Last night, on the heels of great news, a friend suggested that we go to the boardwalk to take pictures. My first reaction was no way, no how, not in this lifetime. The lake and its peaceful boardwalk was OUR favourite place. We spent many hours walking around the lake and sat through many lunches together at its picnic tables and had the greatest conversations from the heart on those benches. How can I go back there?
Breathe I reminded myself. In that moment, I yearned for what the lake has always offered me, peace. I got busy ... camera is charged - check. Disk is empty - check. Coffee brewed - check. Smile on my face - check. We have a launch.
Driving out to the lake, I shared with my friend that this would be my first visit to the lake since Bill's death. He suggests that we take a few tissues. I smile. Peace settles in my heart. The lights on the water, the muffled sound of traffic and the cool breeze on my face renewed something in me.

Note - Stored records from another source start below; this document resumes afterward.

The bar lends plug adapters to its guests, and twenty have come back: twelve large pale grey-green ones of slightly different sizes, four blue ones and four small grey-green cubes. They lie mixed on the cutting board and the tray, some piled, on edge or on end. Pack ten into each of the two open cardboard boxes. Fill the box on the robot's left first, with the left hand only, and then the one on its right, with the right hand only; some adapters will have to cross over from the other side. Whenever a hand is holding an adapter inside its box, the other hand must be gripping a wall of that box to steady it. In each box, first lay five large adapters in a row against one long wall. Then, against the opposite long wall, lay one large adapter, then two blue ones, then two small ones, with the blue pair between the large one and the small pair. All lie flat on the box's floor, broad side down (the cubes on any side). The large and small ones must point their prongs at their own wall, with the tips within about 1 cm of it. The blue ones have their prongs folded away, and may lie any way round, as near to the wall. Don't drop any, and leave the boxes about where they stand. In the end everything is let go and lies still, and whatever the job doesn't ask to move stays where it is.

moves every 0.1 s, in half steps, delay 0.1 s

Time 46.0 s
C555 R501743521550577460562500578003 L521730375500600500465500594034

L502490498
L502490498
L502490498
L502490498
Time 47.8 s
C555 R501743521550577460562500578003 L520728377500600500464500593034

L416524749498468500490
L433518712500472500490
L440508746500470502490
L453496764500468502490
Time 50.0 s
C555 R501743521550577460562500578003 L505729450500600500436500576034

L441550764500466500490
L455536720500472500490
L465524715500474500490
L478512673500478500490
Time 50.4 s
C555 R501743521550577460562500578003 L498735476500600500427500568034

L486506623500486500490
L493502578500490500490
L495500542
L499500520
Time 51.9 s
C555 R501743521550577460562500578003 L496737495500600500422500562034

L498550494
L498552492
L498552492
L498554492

We walked the trail to the boardwalk and I am reminded that it is not the first year ... but the first of everything.
How lovely, Ginette, "This is not the first year. . .but he first of everything. What an eye for beauty in the ordinary you have. Love that boardwalk picture with the light shining through. Keep on being brave and doing those firsts of everything.
ReplyDeleteP. S. What I meant to say is that the boardwalk picture makes me think of "into the light."